Implications of mycobacterium biofilms

Biofilm formation is associated with chronic and persistent infections. In diseases such as Tuberculosis (TB) and Nontuberculous Mycobacterial (NTM) infections, biofilms contribute to the difficulty in eradicating the bacteria and the long duration of treatment required. Mycobacterium biofilms can form on medical devices, such as catheters, prosthetic joints, and implants. These biofilms can lead to device-related infections that are challenging to treat and often require device removal. Mycobacterium species can form biofilms in natural and artificial environments, including water distribution systems and soil. This environmental persistence poses a risk for transmission and infection.
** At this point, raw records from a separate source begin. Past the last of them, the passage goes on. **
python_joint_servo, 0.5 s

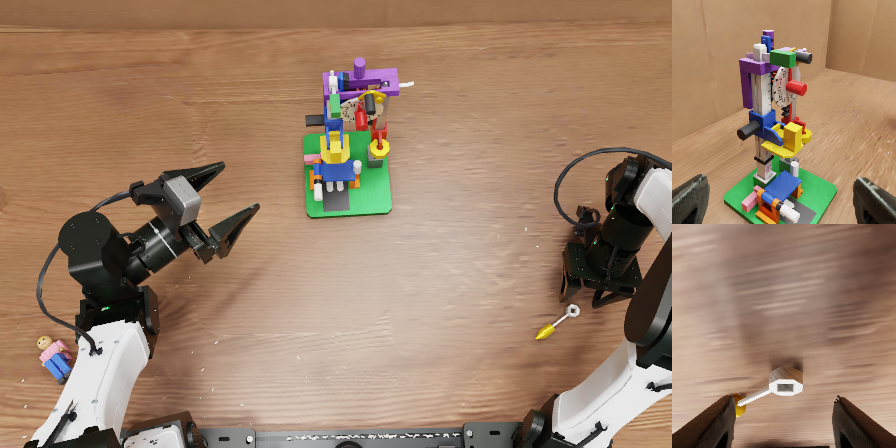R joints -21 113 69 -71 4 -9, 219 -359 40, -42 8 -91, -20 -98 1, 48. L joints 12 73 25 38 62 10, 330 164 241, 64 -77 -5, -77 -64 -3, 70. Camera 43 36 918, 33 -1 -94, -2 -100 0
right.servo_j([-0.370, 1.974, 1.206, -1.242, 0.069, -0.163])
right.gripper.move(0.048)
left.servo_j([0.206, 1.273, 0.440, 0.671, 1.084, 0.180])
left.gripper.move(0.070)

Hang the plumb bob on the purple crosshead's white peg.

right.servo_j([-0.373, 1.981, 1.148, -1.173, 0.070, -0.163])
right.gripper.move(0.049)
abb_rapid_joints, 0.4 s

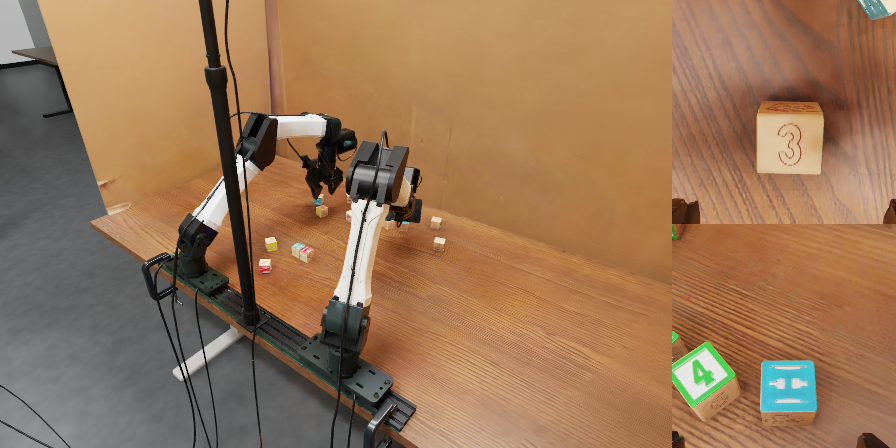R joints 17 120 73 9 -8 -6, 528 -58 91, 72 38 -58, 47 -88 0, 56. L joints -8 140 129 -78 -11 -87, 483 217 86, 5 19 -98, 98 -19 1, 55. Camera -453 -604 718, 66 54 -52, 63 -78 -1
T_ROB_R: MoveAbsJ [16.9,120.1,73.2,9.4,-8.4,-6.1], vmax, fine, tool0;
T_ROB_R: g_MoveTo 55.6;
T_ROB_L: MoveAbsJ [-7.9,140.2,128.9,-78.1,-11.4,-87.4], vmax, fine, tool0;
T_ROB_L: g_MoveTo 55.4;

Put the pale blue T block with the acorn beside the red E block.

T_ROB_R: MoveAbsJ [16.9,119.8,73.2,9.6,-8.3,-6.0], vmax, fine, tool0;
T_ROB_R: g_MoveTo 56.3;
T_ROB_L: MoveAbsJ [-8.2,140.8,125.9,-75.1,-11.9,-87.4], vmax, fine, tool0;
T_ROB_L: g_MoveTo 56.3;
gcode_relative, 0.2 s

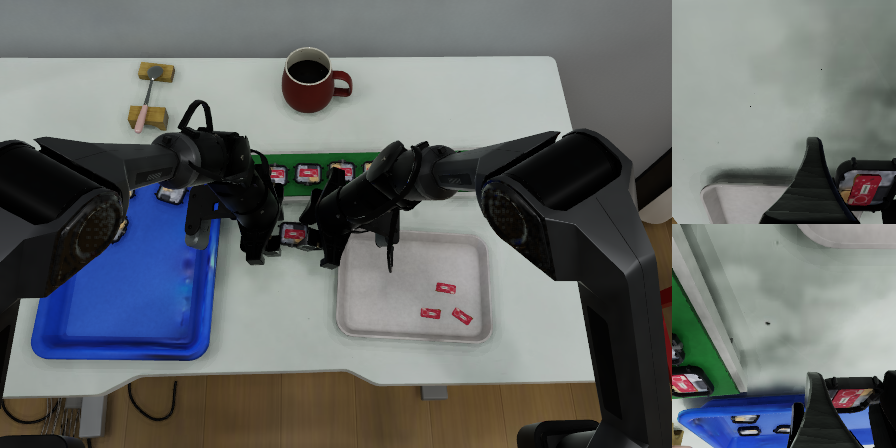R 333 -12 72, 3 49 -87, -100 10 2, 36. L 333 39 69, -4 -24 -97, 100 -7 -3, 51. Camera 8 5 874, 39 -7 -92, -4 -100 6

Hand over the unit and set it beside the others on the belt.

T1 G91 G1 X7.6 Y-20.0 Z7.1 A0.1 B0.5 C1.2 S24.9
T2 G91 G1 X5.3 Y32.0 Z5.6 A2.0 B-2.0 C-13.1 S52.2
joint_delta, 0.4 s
Research is ongoing to develop agents that can disrupt biofilm formation or enhance the penetration of antibiotics into biofilms. These agents may target the EPS matrix, quorum sensing (the communication system among bacteria), or specific biofilm-associated proteins. Combining antibiotics with biofilmdisrupting agents or using multiple antibiotics with different mechanisms of action can enhance treatment efficacy against biofilm-associated infections. Innovative drug delivery systems, such as nanoparticles and liposomes, are being explored to improve the delivery of antibiotics to biofilms and enhance their antimicrobial activity. Preventing biofilm formation on medical devices through surface modifications, coatings, or antimicrobial agents can reduce the risk of device-related infections.

Conclusion

Mycobacterium biofilms represent a significant challenge in the treatment and management of mycobacterial infections. Their resistance to antibiotics and protection from the immune system contribute to chronic and persistent infections. Understanding the mechanisms of biofilm formation and developing strategies to disrupt or prevent biofilms are important for improving treatment outcomes and reducing the burden of mycobacterial diseases. Continued research and innovation are essential to combat the resilience of Mycobacterium biofilms and enhance our ability to treat these complex infections effectively.